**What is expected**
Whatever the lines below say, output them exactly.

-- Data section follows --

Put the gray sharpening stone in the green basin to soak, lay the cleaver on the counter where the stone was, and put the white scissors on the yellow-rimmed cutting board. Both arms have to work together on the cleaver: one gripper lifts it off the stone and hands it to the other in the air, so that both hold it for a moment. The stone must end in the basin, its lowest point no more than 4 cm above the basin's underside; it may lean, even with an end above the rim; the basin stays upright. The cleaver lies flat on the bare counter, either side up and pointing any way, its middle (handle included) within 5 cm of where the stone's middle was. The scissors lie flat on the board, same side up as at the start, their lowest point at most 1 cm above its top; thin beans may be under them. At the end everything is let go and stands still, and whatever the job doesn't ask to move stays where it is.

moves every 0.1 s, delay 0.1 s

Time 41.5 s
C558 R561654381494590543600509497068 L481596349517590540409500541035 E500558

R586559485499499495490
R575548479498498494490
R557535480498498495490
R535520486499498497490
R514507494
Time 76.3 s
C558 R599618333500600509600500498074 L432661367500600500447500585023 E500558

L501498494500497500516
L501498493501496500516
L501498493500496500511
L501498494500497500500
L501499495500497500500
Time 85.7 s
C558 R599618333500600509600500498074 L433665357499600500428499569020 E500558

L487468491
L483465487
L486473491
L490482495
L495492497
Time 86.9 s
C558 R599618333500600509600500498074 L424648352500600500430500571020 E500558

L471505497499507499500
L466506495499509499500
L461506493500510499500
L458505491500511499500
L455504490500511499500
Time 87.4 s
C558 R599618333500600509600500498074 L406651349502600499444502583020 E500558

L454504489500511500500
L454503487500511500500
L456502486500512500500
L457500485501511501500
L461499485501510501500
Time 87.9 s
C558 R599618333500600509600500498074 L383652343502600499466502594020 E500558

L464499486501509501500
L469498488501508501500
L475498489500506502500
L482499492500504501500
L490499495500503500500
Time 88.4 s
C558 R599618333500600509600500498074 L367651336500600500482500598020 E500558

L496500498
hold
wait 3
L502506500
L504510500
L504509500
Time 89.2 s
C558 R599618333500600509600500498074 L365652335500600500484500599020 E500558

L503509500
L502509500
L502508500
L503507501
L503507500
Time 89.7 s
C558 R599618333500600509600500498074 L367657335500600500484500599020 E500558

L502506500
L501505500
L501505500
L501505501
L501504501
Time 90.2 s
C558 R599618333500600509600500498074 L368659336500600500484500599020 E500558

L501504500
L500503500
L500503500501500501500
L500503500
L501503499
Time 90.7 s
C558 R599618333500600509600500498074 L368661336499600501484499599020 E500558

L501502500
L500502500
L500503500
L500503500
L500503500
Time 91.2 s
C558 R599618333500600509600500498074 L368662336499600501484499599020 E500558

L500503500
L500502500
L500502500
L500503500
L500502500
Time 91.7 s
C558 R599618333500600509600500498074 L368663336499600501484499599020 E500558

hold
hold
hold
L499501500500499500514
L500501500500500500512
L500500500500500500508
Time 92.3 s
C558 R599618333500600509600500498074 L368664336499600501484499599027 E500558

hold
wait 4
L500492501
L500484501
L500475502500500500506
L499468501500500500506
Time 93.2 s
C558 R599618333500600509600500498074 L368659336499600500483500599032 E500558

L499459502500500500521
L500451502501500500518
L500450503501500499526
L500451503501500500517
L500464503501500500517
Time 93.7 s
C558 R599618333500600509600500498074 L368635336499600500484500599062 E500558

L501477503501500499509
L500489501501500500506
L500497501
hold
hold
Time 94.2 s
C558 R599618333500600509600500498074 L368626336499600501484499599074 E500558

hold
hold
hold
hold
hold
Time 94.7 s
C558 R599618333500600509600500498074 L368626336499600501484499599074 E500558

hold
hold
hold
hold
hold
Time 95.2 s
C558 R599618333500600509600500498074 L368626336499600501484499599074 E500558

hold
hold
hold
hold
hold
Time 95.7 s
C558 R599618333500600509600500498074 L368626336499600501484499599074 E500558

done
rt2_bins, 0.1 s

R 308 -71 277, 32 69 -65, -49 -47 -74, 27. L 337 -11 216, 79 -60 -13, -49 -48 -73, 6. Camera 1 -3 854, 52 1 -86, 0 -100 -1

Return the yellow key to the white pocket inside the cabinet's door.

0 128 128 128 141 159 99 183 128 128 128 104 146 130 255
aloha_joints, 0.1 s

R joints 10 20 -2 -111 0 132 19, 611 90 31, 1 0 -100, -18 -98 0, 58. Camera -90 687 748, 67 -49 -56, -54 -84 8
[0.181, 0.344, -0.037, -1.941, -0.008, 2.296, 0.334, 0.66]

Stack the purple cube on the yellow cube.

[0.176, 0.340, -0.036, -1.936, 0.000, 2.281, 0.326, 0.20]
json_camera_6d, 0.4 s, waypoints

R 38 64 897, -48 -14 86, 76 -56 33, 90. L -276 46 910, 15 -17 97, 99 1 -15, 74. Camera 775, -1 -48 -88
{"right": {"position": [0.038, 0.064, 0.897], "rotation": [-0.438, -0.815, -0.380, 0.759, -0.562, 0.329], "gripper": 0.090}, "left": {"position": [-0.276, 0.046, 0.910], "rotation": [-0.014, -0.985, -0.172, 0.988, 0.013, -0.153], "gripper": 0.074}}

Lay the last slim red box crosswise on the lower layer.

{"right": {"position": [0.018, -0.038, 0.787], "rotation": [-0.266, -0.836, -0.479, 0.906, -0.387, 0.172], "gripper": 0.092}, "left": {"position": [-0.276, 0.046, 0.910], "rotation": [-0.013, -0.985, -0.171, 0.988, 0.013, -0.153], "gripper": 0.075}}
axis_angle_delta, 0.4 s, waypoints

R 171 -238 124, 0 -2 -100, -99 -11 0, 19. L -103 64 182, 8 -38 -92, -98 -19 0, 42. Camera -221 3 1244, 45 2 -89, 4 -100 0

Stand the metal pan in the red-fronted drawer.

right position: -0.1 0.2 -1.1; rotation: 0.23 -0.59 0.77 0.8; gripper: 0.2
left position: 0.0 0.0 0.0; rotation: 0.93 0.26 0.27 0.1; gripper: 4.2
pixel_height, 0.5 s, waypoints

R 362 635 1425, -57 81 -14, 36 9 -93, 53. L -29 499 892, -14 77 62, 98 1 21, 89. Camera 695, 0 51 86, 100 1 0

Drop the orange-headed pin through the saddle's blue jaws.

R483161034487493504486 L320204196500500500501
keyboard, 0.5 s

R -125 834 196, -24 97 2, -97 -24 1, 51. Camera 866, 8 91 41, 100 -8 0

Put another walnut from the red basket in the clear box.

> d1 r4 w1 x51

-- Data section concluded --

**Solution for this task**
Put the gray sharpening stone in the green basin to soak, lay the cleaver on the counter where the stone was, and put the white scissors on the yellow-rimmed cutting board. Both arms have to work together on the cleaver: one gripper lifts it off the stone and hands it to the other in the air, so that both hold it for a moment. The stone must end in the basin, its lowest point no more than 4 cm above the basin's underside; it may lean, even with an end above the rim; the basin stays upright. The cleaver lies flat on the bare counter, either side up and pointing any way, its middle (handle included) within 5 cm of where the stone's middle was. The scissors lie flat on the board, same side up as at the start, their lowest point at most 1 cm above its top; thin beans may be under them. At the end everything is let go and stands still, and whatever the job doesn't ask to move stays where it is.

moves every 0.1 s, delay 0.1 s

Time 41.5 s
C558 R561654381494590543600509497068 L481596349517590540409500541035 E500558

R586559485499499495490
R575548479498498494490
R557535480498498495490
R535520486499498497490
R514507494
Time 76.3 s
C558 R599618333500600509600500498074 L432661367500600500447500585023 E500558

L501498494500497500516
L501498493501496500516
L501498493500496500511
L501498494500497500500
L501499495500497500500
Time 85.7 s
C558 R599618333500600509600500498074 L433665357499600500428499569020 E500558

L487468491
L483465487
L486473491
L490482495
L495492497
Time 86.9 s
C558 R599618333500600509600500498074 L424648352500600500430500571020 E500558

L471505497499507499500
L466506495499509499500
L461506493500510499500
L458505491500511499500
L455504490500511499500
Time 87.4 s
C558 R599618333500600509600500498074 L406651349502600499444502583020 E500558

L454504489500511500500
L454503487500511500500
L456502486500512500500
L457500485501511501500
L461499485501510501500
Time 87.9 s
C558 R599618333500600509600500498074 L383652343502600499466502594020 E500558

L464499486501509501500
L469498488501508501500
L475498489500506502500
L482499492500504501500
L490499495500503500500
Time 88.4 s
C558 R599618333500600509600500498074 L367651336500600500482500598020 E500558

L496500498
hold
wait 3
L502506500
L504510500
L504509500
Time 89.2 s
C558 R599618333500600509600500498074 L365652335500600500484500599020 E500558

L503509500
L502509500
L502508500
L503507501
L503507500
Time 89.7 s
C558 R599618333500600509600500498074 L367657335500600500484500599020 E500558

L502506500
L501505500
L501505500
L501505501
L501504501
Time 90.2 s
C558 R599618333500600509600500498074 L368659336500600500484500599020 E500558

L501504500
L500503500
L500503500501500501500
L500503500
L501503499
Time 90.7 s
C558 R599618333500600509600500498074 L368661336499600501484499599020 E500558

L501502500
L500502500
L500503500
L500503500
L500503500
Time 91.2 s
C558 R599618333500600509600500498074 L368662336499600501484499599020 E500558

L500503500
L500502500
L500502500
L500503500
L500502500
Time 91.7 s
C558 R599618333500600509600500498074 L368663336499600501484499599020 E500558

hold
hold
hold
L499501500500499500514
L500501500500500500512
L500500500500500500508
Time 92.3 s
C558 R599618333500600509600500498074 L368664336499600501484499599027 E500558

hold
wait 4
L500492501
L500484501
L500475502500500500506
L499468501500500500506
Time 93.2 s
C558 R599618333500600509600500498074 L368659336499600500483500599032 E500558

L499459502500500500521
L500451502501500500518
L500450503501500499526
L500451503501500500517
L500464503501500500517
Time 93.7 s
C558 R599618333500600509600500498074 L368635336499600500484500599062 E500558

L501477503501500499509
L500489501501500500506
L500497501
hold
hold
Time 94.2 s
C558 R599618333500600509600500498074 L368626336499600501484499599074 E500558

hold
hold
hold
hold
hold
Time 94.7 s
C558 R599618333500600509600500498074 L368626336499600501484499599074 E500558

hold
hold
hold
hold
hold
Time 95.2 s
C558 R599618333500600509600500498074 L368626336499600501484499599074 E500558

hold
hold
hold
hold
hold
Time 95.7 s
C558 R599618333500600509600500498074 L368626336499600501484499599074 E500558

done
rt2_bins, 0.1 s

R 308 -71 277, 32 69 -65, -49 -47 -74, 27. L 337 -11 216, 79 -60 -13, -49 -48 -73, 6. Camera 1 -3 854, 52 1 -86, 0 -100 -1

Return the yellow key to the white pocket inside the cabinet's door.

0 128 128 128 141 159 99 183 128 128 128 104 146 130 255
aloha_joints, 0.1 s

R joints 10 20 -2 -111 0 132 19, 611 90 31, 1 0 -100, -18 -98 0, 58. Camera -90 687 748, 67 -49 -56, -54 -84 8
[0.181, 0.344, -0.037, -1.941, -0.008, 2.296, 0.334, 0.66]

Stack the purple cube on the yellow cube.

[0.176, 0.340, -0.036, -1.936, 0.000, 2.281, 0.326, 0.20]
json_camera_6d, 0.4 s, waypoints

R 38 64 897, -48 -14 86, 76 -56 33, 90. L -276 46 910, 15 -17 97, 99 1 -15, 74. Camera 775, -1 -48 -88
{"right": {"position": [0.038, 0.064, 0.897], "rotation": [-0.438, -0.815, -0.380, 0.759, -0.562, 0.329], "gripper": 0.090}, "left": {"position": [-0.276, 0.046, 0.910], "rotation": [-0.014, -0.985, -0.172, 0.988, 0.013, -0.153], "gripper": 0.074}}

Lay the last slim red box crosswise on the lower layer.

{"right": {"position": [0.018, -0.038, 0.787], "rotation": [-0.266, -0.836, -0.479, 0.906, -0.387, 0.172], "gripper": 0.092}, "left": {"position": [-0.276, 0.046, 0.910], "rotation": [-0.013, -0.985, -0.171, 0.988, 0.013, -0.153], "gripper": 0.075}}
axis_angle_delta, 0.4 s, waypoints

R 171 -238 124, 0 -2 -100, -99 -11 0, 19. L -103 64 182, 8 -38 -92, -98 -19 0, 42. Camera -221 3 1244, 45 2 -89, 4 -100 0

Stand the metal pan in the red-fronted drawer.

right position: -0.1 0.2 -1.1; rotation: 0.23 -0.59 0.77 0.8; gripper: 0.2
left position: 0.0 0.0 0.0; rotation: 0.93 0.26 0.27 0.1; gripper: 4.2
pixel_height, 0.5 s, waypoints

R 362 635 1425, -57 81 -14, 36 9 -93, 53. L -29 499 892, -14 77 62, 98 1 21, 89. Camera 695, 0 51 86, 100 1 0

Drop the orange-headed pin through the saddle's blue jaws.

R483161034487493504486 L320204196500500500501
keyboard, 0.5 s

R -125 834 196, -24 97 2, -97 -24 1, 51. Camera 866, 8 91 41, 100 -8 0

Put another walnut from the red basket in the clear box.

> d1 r4 w1 x51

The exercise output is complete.